Our jobs determine to a large extent what our lives are like. Is what you do for a living making you ill? Does it keep you from becoming a more fully realized person? Do you feel ashamed of what you have to do at work? All too often, the answer to such questions is yes. Yet it does not have to be like that. Work can be one of the most joyful, most fulfilling aspects of life. Whether it will be or not depends on the actions we collectively take.
—Mihaly Csikszentmihalyi (1934–2021) Hungarian-American Psychologist
Attention is psychic energy, and like physical energy, unless we allocate some part of it to the task at hand, no work gets done.
—Mihaly Csikszentmihalyi (1934–2021) Hungarian-American Psychologist
Zen is non-serious. Zen has a tremendous sense of humor. No other religion has evolved so much that it can have that sense of humor.
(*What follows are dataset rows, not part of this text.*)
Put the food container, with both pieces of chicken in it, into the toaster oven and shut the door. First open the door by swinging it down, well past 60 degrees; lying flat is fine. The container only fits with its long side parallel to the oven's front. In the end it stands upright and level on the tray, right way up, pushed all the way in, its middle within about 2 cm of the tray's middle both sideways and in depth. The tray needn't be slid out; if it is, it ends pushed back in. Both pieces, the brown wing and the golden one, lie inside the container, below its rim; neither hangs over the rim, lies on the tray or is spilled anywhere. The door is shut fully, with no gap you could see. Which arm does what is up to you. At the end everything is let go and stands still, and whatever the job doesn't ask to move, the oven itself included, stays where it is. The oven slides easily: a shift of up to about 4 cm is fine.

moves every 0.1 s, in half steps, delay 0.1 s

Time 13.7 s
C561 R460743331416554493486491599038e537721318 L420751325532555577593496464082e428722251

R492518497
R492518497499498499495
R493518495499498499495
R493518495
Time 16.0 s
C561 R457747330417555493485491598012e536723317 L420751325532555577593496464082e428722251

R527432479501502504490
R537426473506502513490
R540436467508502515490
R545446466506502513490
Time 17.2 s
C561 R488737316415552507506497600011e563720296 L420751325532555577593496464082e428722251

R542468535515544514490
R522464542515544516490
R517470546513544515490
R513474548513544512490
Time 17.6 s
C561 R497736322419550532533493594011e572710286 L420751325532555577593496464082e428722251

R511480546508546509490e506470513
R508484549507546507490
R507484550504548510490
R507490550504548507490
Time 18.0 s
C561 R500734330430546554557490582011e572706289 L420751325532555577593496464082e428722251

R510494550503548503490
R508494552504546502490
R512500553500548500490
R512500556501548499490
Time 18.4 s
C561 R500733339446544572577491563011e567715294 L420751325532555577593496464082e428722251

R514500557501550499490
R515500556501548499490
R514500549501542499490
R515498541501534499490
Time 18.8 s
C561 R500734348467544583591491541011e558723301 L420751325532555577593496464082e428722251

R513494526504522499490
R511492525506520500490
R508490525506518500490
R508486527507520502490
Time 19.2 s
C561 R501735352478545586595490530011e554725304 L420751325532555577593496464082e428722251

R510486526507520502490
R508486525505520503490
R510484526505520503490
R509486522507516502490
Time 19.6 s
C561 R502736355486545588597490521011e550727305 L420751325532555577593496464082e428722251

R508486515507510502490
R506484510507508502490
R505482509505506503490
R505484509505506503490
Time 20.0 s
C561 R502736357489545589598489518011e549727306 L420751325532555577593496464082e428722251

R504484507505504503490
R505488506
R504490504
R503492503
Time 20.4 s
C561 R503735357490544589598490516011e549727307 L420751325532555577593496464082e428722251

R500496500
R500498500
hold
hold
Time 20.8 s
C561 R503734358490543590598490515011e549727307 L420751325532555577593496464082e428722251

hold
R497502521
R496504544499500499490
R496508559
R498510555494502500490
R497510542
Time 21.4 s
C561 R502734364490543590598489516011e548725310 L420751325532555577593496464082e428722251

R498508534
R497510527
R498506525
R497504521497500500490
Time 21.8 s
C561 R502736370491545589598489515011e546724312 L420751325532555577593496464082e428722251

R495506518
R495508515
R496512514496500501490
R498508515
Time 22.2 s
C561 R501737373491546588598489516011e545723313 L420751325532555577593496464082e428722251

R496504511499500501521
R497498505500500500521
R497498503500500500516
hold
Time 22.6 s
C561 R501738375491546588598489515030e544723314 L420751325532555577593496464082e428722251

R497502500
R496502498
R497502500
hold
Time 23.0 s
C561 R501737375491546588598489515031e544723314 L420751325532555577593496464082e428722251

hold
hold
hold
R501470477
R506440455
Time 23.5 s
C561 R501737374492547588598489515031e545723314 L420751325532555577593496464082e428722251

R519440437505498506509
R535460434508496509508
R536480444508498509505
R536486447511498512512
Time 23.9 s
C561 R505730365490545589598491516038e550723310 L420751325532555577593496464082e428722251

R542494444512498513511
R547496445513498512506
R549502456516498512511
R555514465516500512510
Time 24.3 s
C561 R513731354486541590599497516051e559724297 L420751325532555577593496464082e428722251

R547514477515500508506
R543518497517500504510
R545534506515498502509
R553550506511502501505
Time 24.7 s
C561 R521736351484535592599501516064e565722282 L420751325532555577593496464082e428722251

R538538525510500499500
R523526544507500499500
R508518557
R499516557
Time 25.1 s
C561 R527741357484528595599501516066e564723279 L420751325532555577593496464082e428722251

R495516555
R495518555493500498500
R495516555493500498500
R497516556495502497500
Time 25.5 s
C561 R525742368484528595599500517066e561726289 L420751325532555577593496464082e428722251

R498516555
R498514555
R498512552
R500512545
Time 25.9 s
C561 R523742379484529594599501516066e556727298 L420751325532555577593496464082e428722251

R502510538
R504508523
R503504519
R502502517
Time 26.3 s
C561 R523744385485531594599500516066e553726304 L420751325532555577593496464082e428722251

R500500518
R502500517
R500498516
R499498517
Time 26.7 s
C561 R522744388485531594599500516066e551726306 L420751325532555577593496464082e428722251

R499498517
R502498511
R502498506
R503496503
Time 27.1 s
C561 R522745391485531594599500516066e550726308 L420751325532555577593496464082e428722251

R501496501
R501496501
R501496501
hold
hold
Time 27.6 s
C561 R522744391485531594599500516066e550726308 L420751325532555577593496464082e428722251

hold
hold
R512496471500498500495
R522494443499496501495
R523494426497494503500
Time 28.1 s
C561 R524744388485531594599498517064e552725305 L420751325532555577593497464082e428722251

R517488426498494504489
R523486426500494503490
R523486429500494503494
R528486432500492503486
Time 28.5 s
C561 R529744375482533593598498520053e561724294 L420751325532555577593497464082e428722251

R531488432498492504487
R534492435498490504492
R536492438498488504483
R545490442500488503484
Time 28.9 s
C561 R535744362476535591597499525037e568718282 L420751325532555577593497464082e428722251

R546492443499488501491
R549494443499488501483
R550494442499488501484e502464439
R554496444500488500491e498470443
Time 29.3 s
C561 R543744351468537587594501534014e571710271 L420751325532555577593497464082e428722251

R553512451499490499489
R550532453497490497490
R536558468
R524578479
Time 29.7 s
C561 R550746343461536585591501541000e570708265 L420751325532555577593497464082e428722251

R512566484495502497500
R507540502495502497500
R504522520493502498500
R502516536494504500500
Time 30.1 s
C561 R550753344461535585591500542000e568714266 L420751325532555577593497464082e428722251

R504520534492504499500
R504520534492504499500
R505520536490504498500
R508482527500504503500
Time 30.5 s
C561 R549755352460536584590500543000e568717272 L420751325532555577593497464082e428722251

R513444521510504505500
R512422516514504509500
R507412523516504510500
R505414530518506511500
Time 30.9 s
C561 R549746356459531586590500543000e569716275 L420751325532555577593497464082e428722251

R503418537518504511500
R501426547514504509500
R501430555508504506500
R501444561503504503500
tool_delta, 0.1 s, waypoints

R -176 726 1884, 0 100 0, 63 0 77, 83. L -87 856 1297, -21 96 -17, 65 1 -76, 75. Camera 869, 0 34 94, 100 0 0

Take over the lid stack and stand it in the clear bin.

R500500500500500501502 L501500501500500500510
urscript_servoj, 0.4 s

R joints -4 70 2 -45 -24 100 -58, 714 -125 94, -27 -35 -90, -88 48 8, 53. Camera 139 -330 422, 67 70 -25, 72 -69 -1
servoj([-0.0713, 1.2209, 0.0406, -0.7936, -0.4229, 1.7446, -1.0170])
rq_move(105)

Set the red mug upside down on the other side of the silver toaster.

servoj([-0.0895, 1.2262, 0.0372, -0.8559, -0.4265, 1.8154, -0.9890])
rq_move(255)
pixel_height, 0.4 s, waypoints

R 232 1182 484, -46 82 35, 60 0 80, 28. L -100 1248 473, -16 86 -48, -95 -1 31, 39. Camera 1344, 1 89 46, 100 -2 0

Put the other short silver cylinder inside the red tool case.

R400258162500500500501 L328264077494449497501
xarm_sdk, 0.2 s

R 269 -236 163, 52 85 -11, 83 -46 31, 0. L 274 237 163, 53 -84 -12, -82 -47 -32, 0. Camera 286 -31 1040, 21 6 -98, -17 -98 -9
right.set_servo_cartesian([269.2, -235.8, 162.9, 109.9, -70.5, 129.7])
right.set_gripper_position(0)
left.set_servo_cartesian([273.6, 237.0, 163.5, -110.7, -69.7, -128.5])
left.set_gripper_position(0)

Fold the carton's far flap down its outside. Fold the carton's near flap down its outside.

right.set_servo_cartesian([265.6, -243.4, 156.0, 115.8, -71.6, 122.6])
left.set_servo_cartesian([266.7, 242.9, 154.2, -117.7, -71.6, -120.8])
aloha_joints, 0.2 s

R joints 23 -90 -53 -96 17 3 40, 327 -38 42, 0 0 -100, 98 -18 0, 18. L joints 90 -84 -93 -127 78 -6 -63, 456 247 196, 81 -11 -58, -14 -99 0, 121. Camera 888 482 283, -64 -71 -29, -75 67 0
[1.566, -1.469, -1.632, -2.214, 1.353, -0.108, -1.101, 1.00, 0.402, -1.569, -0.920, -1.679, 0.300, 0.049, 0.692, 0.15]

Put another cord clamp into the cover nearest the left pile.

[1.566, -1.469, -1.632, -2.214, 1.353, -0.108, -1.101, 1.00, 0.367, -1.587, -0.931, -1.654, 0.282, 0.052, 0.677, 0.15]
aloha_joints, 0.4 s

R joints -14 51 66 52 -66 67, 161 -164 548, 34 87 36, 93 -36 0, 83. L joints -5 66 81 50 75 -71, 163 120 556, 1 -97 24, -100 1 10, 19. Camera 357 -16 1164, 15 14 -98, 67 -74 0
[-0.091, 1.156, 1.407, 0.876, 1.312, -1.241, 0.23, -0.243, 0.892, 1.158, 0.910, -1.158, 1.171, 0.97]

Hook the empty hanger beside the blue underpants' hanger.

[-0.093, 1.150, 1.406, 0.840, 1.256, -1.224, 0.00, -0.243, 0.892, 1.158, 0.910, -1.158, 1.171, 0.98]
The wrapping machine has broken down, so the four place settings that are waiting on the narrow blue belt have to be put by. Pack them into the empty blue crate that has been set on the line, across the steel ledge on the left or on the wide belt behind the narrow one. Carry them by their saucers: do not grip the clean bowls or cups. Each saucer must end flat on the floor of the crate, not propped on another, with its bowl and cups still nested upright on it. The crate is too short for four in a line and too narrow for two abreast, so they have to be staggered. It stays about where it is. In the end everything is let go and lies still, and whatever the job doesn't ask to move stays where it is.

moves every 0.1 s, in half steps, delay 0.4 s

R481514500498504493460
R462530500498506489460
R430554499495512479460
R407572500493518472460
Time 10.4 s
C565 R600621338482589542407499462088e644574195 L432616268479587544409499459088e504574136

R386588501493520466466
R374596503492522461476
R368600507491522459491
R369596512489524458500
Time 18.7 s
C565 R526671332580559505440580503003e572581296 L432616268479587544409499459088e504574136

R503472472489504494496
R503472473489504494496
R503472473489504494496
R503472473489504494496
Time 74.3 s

—Sri Rajneesh (Osho) (1931–90) Indian Spiritual Teacher
Zen says everything is divine so how can anything be special? All is special. Nothing is non-special so nothing can be special.
—Sri Rajneesh (Osho) (1931–90) Indian Spiritual Teacher
There are no mundane things outside of Buddhism, and there is no Buddhism outside of mundane things.
—Buddhist Teaching
If we agree that the bottom line of life is happiness, not success, then it makes perfect sense to say that it is the journey that counts, not reaching the destination.
—Mihaly Csikszentmihalyi (1934–2021) Hungarian-American Psychologist
Some individuals have developed such strong internal standards that they no longer need the opinion of others to judge whether they have performed a task well or not. The ability to give objective feedback to oneself is in fact the mark of the expert.
—Mihaly Csikszentmihalyi (1934–2021) Hungarian-American Psychologist
However, a good life consists of more than simply the totality of enjoyable experiences. It must also have a meaningful pattern, a trajectory of growth that results in the development of increasing emotional, cognitive, and social complexity.
—Mihaly Csikszentmihalyi (1934–2021) Hungarian-American Psychologist
A leader will find it difficult to articulate a coherent vision unless it expresses his core values, his basic identity…one must first embark on the formidable journey of self-discovery in order to create a vision with authentic soul.
—Mihaly Csikszentmihalyi (1934–2021) Hungarian-American Psychologist
The truth of Zen, just a little bit of it, is what turns one’s hum drum life, a life of monotonous, uninspiring commonplaceness, into one of art, full of genuine inner creativity.
—D. T. Suzuki (1870–1966) Japanese Buddhist Philosopher
Not to be bound by rules, but to be creating one’s own rules—this is the kind of life which Zen is trying to have us live.
—D. T. Suzuki (1870–1966) Japanese Buddhist Philosopher
Through learning we grow, becoming more than we were before, and in that sense learning is unselfish, because it results in the transformation of what we were before, a setting aside of the old self in favor of a more complex one.
—Mihaly Csikszentmihalyi (1934–2021) Hungarian-American Psychologist
To know oneself is the first step toward making flow a part of one’s entire life. But just as there is no free lunch in the material economy, nothing comes free in the psychic one. If one is not willing to invest psychic energy in the internal reality of consciousness, and instead squanders it in chasing external rewards, one loses mastery of one’s life, and ends up becoming a puppet of circumstances.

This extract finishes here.